Zero-training method, applied purely at inference time.
Applicable to both open-source and closed-source LLMs.

Key Experimental Results¶

Main Results¶

Model	Method	AQUA-RAT	CommonsenseQA	ARC-C	Average
LLaMA-3.2-3B	SC	61.81%	73.46%	80.54%	62.47%
	MRRV	71.26%	74.45%	81.40%	65.79%
Qwen-2.5-3B	SC	77.95%	77.89%	76.96%	60.13%
	IRV	79.13%	78.95%	83.45%	64.76%
LLaMA-3-8B	SC	66.93%	78.71%	86.77%	68.04%
	MRRV	75.20%	79.36%	87.63%	71.55%
Phi-3-4B	SC	73.62%	75.84%	90.13%	67.73%
	MRRV	75.20%	78.95%	90.44%	69.53%
GPT-3.5-turbo	SC	-	-	-	71.36%
	MRRV	-	-	-	76.69%

Ablation Study¶

Configuration	Finding
k=2→16	Ranked voting consistently outperforms majority voting across all \(k\) values
Single ranked answer (no voting)	No consistent improvement \(\rightarrow\) shows that the improvement stems from ranked voting aggregation
Randomly shuffle few-shot	Ranked voting exhibits lower variance and is more robust
c=1→5 candidate count	Outperforms SC when \(c \ge 4\)

Key Findings¶

Largest improvement on AQUA-RAT (+8-9%): Distractors in multiple-choice questions easily appear in top-2/3 positions.
Diminishing gains on stronger models: Only +0.48% on GPT-4-turbo, while +5.33% on GPT-3.5.
MRRV performs the best overall: Non-linear decay weights make the most full use of ranking information.
Reduced tie rate: Ranked voting reduces tie rates from 5.08% to 2.29% (using IRV).

Highlights & Insights¶

Cross-domain transfer from voting theory to LLM reasoning: Introducing established voting methods from social choice theory to SC. The strategy is simple yet effective.
Zero-cost improvement: No modifications to the model, no extra training required, only modifications to the prompt and post-processing.
Reveals information waste in SC: Majority voting only utilizes top-1 information; this finding is inspiring for all methods using SC.
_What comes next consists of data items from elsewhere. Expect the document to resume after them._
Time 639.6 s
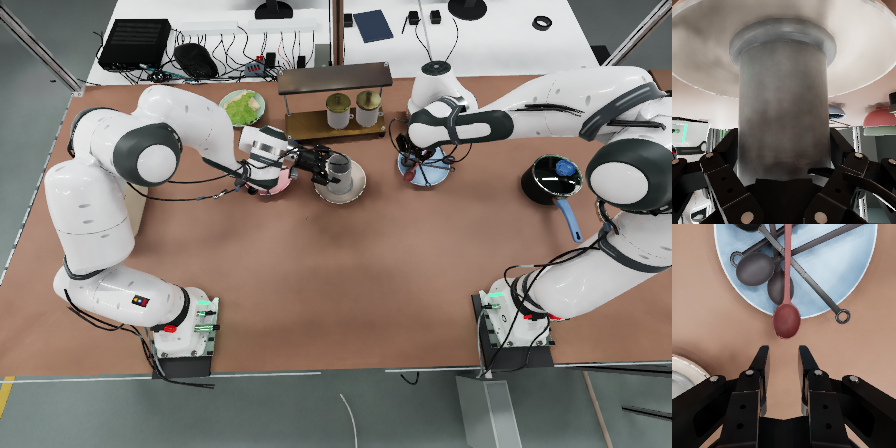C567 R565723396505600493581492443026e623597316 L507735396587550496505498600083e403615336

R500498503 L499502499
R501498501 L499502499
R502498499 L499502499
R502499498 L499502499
Limitations & Future Work¶

Limited candidates: The diversity of ranked candidates in open-ended QA depends heavily on the model's generation capacity.
Small gains on stronger models: GPT-4-level models already have very high top-1 accuracy, leading to diminishing marginal returns from ranking information.
Only three voting methods explored: More complex voting methods, such as the Schulze method or Copeland method, remain unexplored.
Potential improvements: Combining weighted or adaptive voting strategies.

vs Self-Consistency (Wang et al., 2023): SC only uses top-1 votes, whereas this work utilizes complete ranking information. It achieves an average gain of 2-5% on SC benchmarks without increasing extra inference cost (sample size \(k\) remains identical).
vs Universal SC (Chen et al., 2023): USC also improves SC but focuses on answer equivalence determination (e.g., treating "1/2" and "0.5" as identical), which is orthogonal to and can be combined with ranked voting.
vs Adaptive-SC: Dynamically adjusts sampling frequency but still relies on majority voting. Ranked voting is consistently better under the same sampling budget.
vs Best-of-N: Selects the response with the highest model probability directly without voting. Ranked voting outperforms Best-of-N across all models.

Rating¶

Novelty: ⭐⭐⭐⭐ Simple and effective cross-domain transfer of voting theory.
Experimental Thoroughness: ⭐⭐⭐⭐⭐ 6 datasets, multiple model sizes, and detailed ablations.
Writing Quality: ⭐⭐⭐⭐ Clear formulas and comprehensive experiments.
Value: ⭐⭐⭐⭐ Highly practical, plug-and-play upgrade of SC.